RULING: NO. While the trial court has inherent power to cancel a notice of lis pendens, such power is exercised
under express provisions of law. A notice of lis pendens is an announcement to the whole world that a particular
real property is in litigation. Under Sec. 24, Rule 14 ROC (Sec. 19 Revised ROC), a notice of lis pendens may be
canceled only after proper showing that the purpose of its annotation is for molesting the adverse party, or
that it is not necessary to protect the rights of the party who caused it to be annotated.

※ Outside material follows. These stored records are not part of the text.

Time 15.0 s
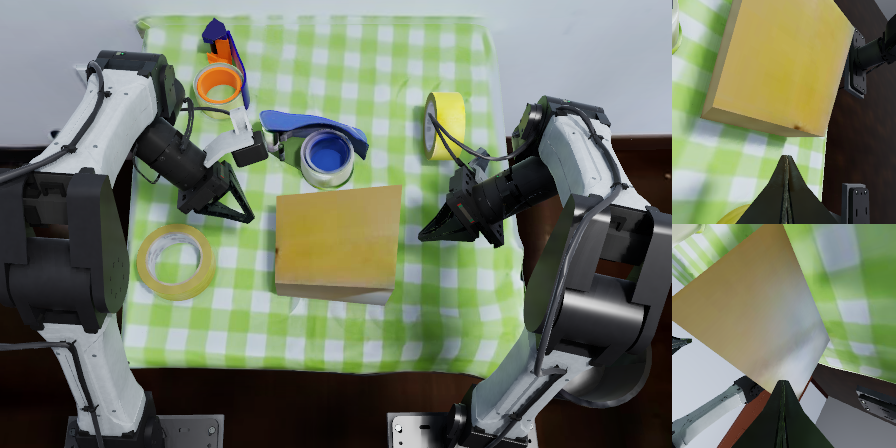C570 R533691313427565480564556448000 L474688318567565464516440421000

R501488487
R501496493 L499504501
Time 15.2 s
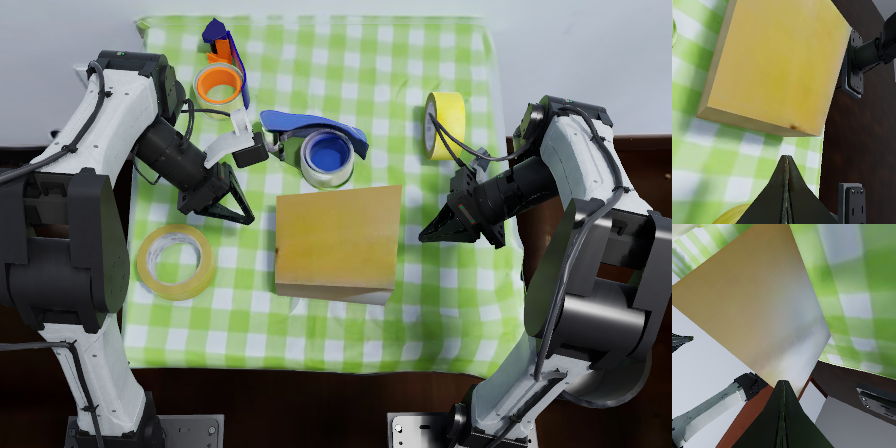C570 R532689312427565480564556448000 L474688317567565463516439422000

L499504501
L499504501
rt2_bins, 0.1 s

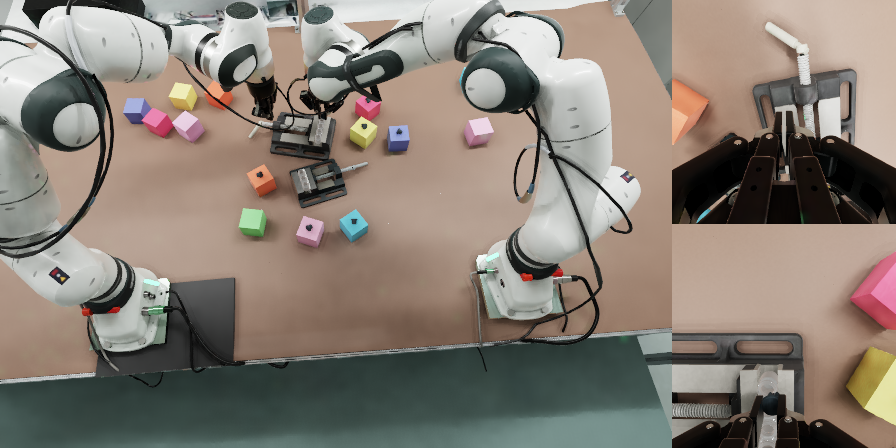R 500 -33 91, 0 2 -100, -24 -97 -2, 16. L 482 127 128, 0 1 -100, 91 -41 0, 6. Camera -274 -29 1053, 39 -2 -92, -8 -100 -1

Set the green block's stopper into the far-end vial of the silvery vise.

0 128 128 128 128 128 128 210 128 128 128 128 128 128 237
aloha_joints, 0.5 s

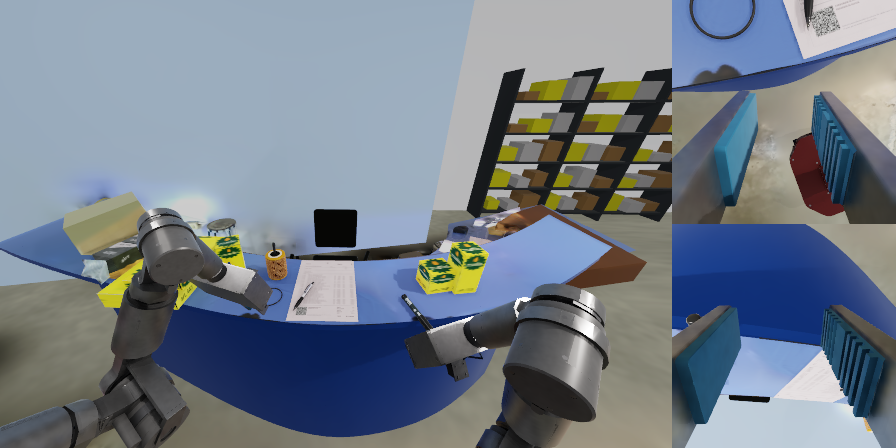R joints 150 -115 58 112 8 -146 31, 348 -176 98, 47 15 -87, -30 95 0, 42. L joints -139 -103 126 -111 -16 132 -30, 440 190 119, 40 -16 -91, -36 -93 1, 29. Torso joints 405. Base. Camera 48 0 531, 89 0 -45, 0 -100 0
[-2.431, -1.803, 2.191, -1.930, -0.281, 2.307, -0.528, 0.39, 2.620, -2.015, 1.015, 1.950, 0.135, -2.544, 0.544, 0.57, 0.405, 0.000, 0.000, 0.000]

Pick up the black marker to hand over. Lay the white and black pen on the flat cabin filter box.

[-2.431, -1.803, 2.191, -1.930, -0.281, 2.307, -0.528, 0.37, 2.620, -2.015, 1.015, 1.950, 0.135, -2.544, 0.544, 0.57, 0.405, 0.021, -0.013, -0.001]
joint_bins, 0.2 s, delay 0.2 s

In this case, there is no showing that the annotation was caused by petitioners merely to molest private
respondents, nor that it was not needed to protect petitioners' rights.

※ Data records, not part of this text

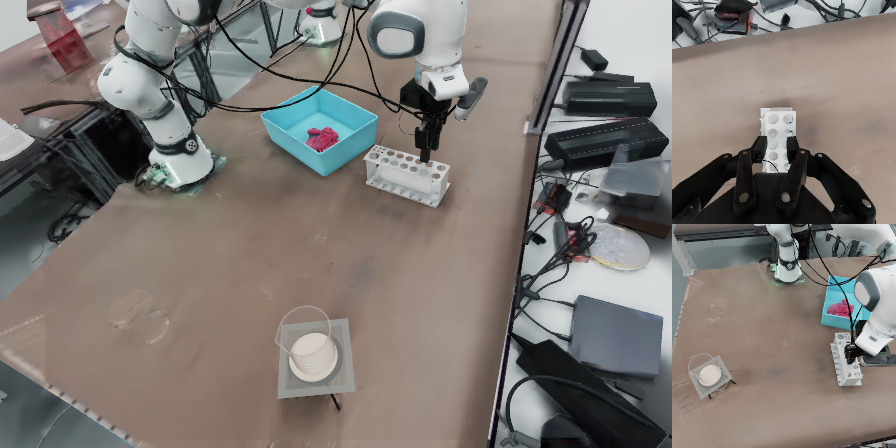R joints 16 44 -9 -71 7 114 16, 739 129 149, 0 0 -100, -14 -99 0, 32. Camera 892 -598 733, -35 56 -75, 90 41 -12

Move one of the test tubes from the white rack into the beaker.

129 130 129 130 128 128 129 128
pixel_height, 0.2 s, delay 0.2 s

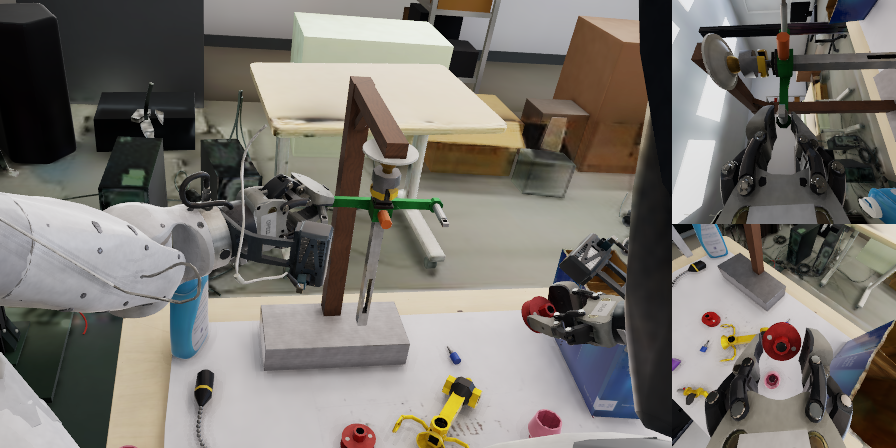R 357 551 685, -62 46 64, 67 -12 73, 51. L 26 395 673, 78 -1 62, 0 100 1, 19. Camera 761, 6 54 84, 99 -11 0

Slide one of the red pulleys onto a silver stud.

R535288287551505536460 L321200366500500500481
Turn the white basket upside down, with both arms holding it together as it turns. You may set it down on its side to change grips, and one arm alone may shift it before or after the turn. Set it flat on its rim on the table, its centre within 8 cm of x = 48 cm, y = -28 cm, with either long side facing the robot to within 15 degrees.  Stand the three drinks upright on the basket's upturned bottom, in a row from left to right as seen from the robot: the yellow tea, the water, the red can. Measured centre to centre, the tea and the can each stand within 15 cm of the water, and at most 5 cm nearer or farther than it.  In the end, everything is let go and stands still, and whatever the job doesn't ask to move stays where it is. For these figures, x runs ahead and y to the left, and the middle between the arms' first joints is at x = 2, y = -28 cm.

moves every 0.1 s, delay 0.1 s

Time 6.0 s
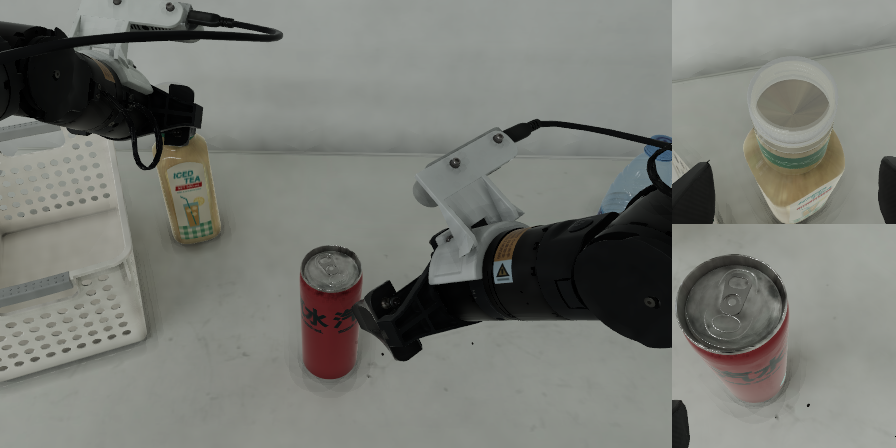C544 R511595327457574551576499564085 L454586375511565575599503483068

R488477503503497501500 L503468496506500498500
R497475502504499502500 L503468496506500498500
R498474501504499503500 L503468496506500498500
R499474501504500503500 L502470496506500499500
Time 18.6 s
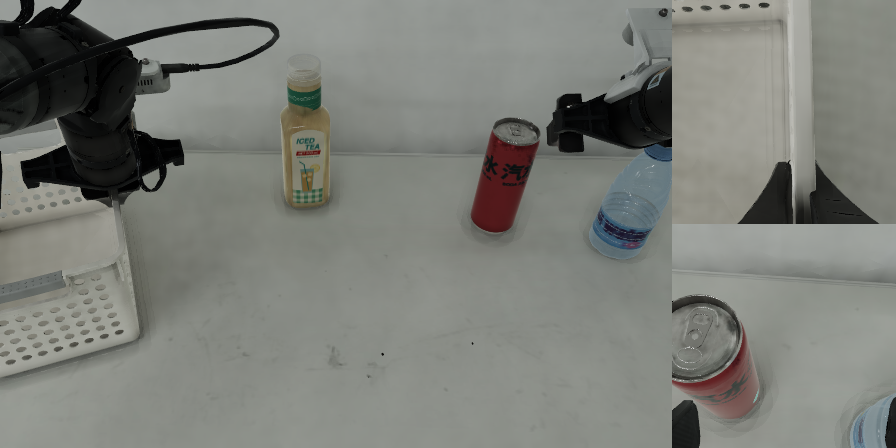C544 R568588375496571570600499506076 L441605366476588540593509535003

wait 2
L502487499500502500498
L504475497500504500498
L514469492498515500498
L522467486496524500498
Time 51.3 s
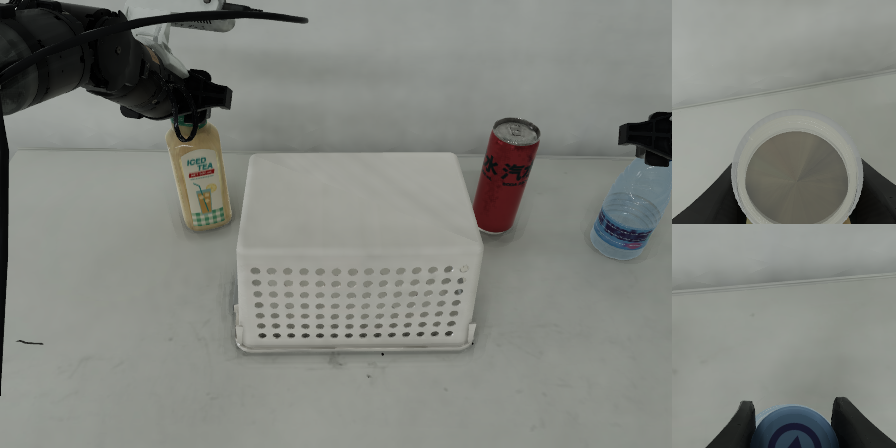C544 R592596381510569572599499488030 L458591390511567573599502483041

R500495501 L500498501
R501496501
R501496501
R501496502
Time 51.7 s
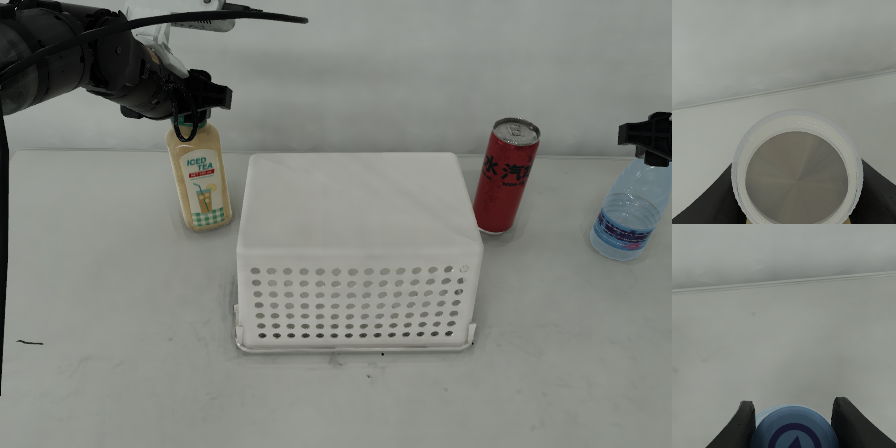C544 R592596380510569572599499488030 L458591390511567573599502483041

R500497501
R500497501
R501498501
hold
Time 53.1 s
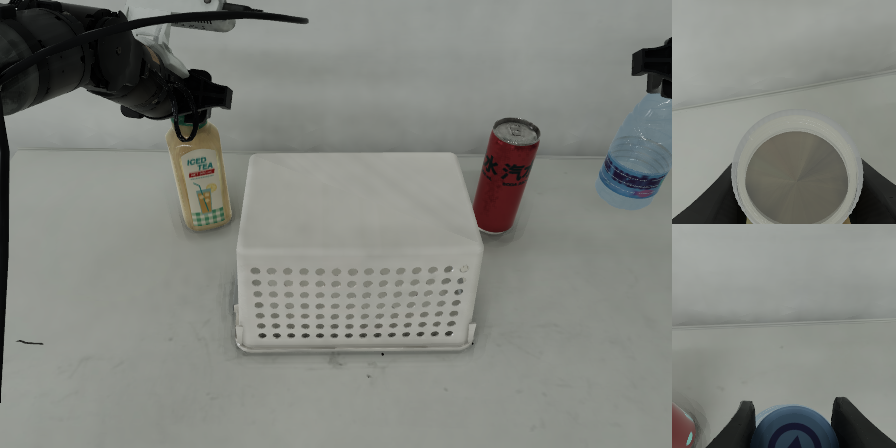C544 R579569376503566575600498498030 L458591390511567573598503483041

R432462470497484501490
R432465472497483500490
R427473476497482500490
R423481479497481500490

Trial court's inherent power to cancel a notice of lis pendens is exercised only under exceptional
circumstances, such as: (a) where such circumstances are imputable to the party who caused the annotation; (b)
where the litigation was unduly prolonged to the prejudice of the other party because of several continuances
procured by petitioner; (c) where the case which is the basis for the lis pendens notation was dismissed for non-
prosequitur on the part of the plaintiff; or (d) where judgment was rendered against the party who caused such a
notation. In such instances, said notice is deemed ipso facto cancelled. These exceptional circumstances are not
present in this case. It will be noted that although the case took long to resolve, it was not due to petitioners.
More significantly, a notice of lis pendens cannot be ordered cancelled on an ex parte motion, much less without
any motion at all. There should be notice to the party who caused the annotation so that he may be heard to
object to the cancellation of his notice and show to the court that the notice of lis pendens is necessary to protect
his rights and is not merely to molest the other party. PR Ciocon's motion to cancel certain notices of lis pendens
did not include a request to cancel the notice of lis pendens in particular, and it certainly could not have been
included since the entry was annotated in the TCT only a month after the filing of the motion. However, the RTC
judge’s order of cancellation included the notice of lis pendens.
Neither can a notice of lis pendens be ordered cancelled upon the mere filing of a bond by the party on
whose title the notice is annotated. The ultimate purpose of the annotation which is to keep the properties in
litigation within the power of the court and to prevent the defeat of the judgment by subsequent alienation will be
rendered meaningless if PRs are allowed to file a bond, regardless of the amount, in substitution of said notice.
RTC already lost its jurisdiction upon the perfection of the appeal from its first decision.
In this case, appeals were already perfected. There was ex parte approval of the motion for execution pending
appeal of the RTC’s second decision. This order is fatally flawed, for being the result of a hearing ex parte, hence
without notice to the adverse party and thereby violative of due process.